Design, fabrication, installation, operation and maintenance of CP systems for offshore pipelines shall be
carried out by experienced and qualified personnel.
The CP system shall be designed with due regard to environmental conditions, neighbouring structures and
other activities.
Offshore pipelines that are protected by galvanic anode systems should be electrically isolated from other
pipelines and structures that are protected by impressed-current systems. Offshore pipelines shall be isolated
from other unprotected or less protected structures, which could drain current from the pipeline's CP system. If
isolation is not practical or stray current problems are suspected, electrical continuity should be ensured.
Care shall be taken to ensure that different CP systems of adjacent pipelines or structures are compatible and
that no excessive current drains from one system into an adjacent system.
The pipeline CP design shall take into account the pipeline installation method, the types of pipeline and riser
and the burial and stabilization methods proposed (see Annex F).
The CP system shall be designed for the lifetime of the installation using the calculation procedure given in
Annex A. In the design calculation, data given in Clause 6 of this part of ISO 15589 shall be used.
For areas with high water velocities and areas with erosion effects from entrained sand, silt, ice particles, etc.,
the design of the CP system needs special attention and additional design criteria shall be considered.
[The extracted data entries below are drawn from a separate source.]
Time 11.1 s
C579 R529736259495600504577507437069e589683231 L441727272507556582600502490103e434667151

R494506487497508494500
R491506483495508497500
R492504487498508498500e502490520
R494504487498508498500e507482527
Installation of permanent test facilities should be considered taking into account specific parameters such as
pipeline length, water depth and underwater access related to the burial conditions.
For the cathodic protection of short lengths of submarine pipelines and their branches that are directly
connected to cathodically protected onshore pipelines, ISO 15589-1 shall be used.
5.2 Selection of CP systems
5.2.1 General
CP can be achieved using either galvanic anodes or an impressed-current system. Clause 6 covers the
design parameters to be used for both systems. An overview of these systems and items to be considered in
selecting the system to be used are covered in 5.2.2 to 5.2.5.
5.2.2 Distributed galvanic anode systems
Galvanic anodes are connected to the pipe, either individually or in groups. They are limited in current output
by the anode-to-pipe driving voltage and the electrolyte resistivity. Generally, anodes are attached directly to
the pipe as bracelets. Sleds of anodes can also be placed at regular intervals along the pipeline.
5.2.3 Galvanic anode systems installed at ends of pipeline
Shorter pipelines can be protected by anodes located at each end. Typically, this type of installation is used
on inter-platform pipelines. Anodes for the pipeline can be attached to the platform if the pipeline is electrically
connected to the platform.
5.2.4 Impressed-current anode systems
Impressed-current anodes can be of materials such as graphite, high-silicon cast iron, lead-silver alloy,
precious metals or steel. They are connected with an insulated cable, either individually or in groups, to the
positive terminal of a direct-current source, such as a rectifier or generator. The pipeline is connected to the
negative terminal of the direct-current source.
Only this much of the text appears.